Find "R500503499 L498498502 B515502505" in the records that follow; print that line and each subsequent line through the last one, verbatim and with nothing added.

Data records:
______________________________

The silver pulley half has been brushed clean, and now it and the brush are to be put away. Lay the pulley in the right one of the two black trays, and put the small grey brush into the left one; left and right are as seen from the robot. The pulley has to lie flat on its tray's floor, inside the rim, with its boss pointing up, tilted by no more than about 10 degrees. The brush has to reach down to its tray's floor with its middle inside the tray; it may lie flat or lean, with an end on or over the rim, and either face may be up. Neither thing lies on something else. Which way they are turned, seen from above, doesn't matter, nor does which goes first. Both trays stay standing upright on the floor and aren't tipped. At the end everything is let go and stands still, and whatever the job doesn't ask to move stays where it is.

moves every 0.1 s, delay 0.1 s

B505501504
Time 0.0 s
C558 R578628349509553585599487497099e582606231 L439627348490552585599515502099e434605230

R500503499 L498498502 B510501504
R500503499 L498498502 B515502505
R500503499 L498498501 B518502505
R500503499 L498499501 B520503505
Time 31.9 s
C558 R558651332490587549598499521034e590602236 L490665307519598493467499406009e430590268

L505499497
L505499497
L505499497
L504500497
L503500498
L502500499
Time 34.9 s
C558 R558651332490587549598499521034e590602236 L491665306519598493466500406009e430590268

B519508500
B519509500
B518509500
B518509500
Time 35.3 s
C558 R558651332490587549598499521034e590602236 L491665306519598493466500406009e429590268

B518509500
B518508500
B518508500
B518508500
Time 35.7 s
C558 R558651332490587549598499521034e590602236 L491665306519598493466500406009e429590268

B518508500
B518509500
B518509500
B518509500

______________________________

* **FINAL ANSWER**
R500503499 L498498502 B515502505
R500503499 L498498501 B518502505
R500503499 L498499501 B520503505
Time 31.9 s
C558 R558651332490587549598499521034e590602236 L490665307519598493467499406009e430590268

L505499497
L505499497
L505499497
L504500497
L503500498
L502500499
Time 34.9 s
C558 R558651332490587549598499521034e590602236 L491665306519598493466500406009e430590268

B519508500
B519509500
B518509500
B518509500
Time 35.3 s
C558 R558651332490587549598499521034e590602236 L491665306519598493466500406009e429590268

B518509500
B518508500
B518508500
B518508500
Time 35.7 s
C558 R558651332490587549598499521034e590602236 L491665306519598493466500406009e429590268

B518508500
B518509500
B518509500
B518509500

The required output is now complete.